Another theory points to weathering. "Maybe they wanted it to be like that to protect it from being eroded," Houston mentioned. He gave an example of another rock sliding past the written surface but failing to mark any of the writing because of the indent.

But why do the researchers think the block depicts a writing system? "It's a codified system of signs," said Houston. "It has long linear sequences, which is what you expect from writing. It has all the earmarks of writing as we know it."

Clearly pictorial in nature, the several signs looked like common objects or animals,corn, fish, and insects. Others are more abstract, such as signs resembling a pair of eyes and other facial markings.

Figuring out what "insect, dart tip, corn, corn" means, however, is extremely difficult, according to most of the researchers.

"To decipher an ancient writing system, you're best off if you have a bilingual system," said Dr. Michael Coe, a Professor Emeritus of Anthropology at Yale and Curator Emeritus of the Anthropology Department at the Peabody Museum. He cited the example of the Rosetta stone, an ancient slab with the same text written in Greek, Egyptian hieroglyphs, and Demontic.

"[The Cascajal Block] is the only one example that has a text on it. If you've only got one example, you can't decipher it. I don't think it will ever be cracked,people were digging extensively and this is only one that has come up," he said.

Still, the block offers a few new insights about Olmec writing. Houston, who helped decipher Mayan writing, maintains that to make headway of an unknown language, pattern detection is a valuable tool.

"In the Cascajal block, there are patterns that are evident. (The Olmecs) are clearly being motivated by something grammatically," he said.

Houston also used pattern detection to hypothesize about the nature of the entire set of symbols: "It's not clear to me that it's an economic document because you would expect to find number-like symbols. Identifying numbers is not really a problem, but there was nothing like that, so it's about quantifying things. Some of the signs seem to be ritual implements."

The main controversy lies in the age of the block. It was originally discovered by construction workers and developers that had dug through a mound. Several clay shards and small artifacts lay very near the location of the block.

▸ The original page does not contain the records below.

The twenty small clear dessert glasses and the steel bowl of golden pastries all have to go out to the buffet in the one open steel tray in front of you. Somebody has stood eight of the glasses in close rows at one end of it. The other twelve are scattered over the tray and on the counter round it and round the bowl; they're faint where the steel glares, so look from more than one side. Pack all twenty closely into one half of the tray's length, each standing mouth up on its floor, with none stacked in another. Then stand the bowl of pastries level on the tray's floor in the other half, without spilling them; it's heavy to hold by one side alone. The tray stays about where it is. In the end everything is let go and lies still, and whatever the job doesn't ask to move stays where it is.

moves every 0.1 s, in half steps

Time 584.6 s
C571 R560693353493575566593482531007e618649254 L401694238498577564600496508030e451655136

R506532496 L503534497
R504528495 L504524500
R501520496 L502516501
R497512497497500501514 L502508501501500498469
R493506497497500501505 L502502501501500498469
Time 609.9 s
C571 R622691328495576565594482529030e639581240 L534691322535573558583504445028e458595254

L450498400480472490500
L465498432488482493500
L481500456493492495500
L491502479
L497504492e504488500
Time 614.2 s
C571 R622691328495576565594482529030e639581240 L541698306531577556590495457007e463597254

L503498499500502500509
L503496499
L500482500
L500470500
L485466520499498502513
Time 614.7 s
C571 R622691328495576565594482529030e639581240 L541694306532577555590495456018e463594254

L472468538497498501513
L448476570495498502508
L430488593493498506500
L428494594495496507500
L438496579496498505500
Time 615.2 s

The authors of the report and principle researchers involved with its analysis concluded that it originated between 1100 and 900 BC, based on the fact that clay shards found around the block also date to this time.

"Generally you rely on context," said Houston. "The problem with this block is that it was not found in controlled excavations. We don't know where it came from in terms of levels of the sites."

Professor David Grove, Professor Emeritus of Anthropology at the University of Illinois Urbana-Champaign, finds these facts troubling. He has commented that he doesn't feel the clay shards qualify as contextual evidence and that the block is therefore dated incorrectly.

"I feel the block is a couple of hundred years younger than suggested in the Science article. I think it more likely dates to sometime between 700-500 BC," he mentioned. "I say that because in my opinion, some of those symbols only occur late in the Olmec period."

Overall, all researchers involved with Olmec or Mesoamerican study agree that the discovery and existence of the Cascajal Block is of major importance to history of the Olmecs and the history of language in the Western Hemisphere.

"It's important for two reasons," said Coe. "One, it establishes that the oldest civilization in that part of the world could write. Two, it's an entirely new system of writing,later writing systems don't look like it at all."

"It's a tantalizing discovery," Houston remarked. "I think it could be the beginning of a new era of focus on Olmec civilization."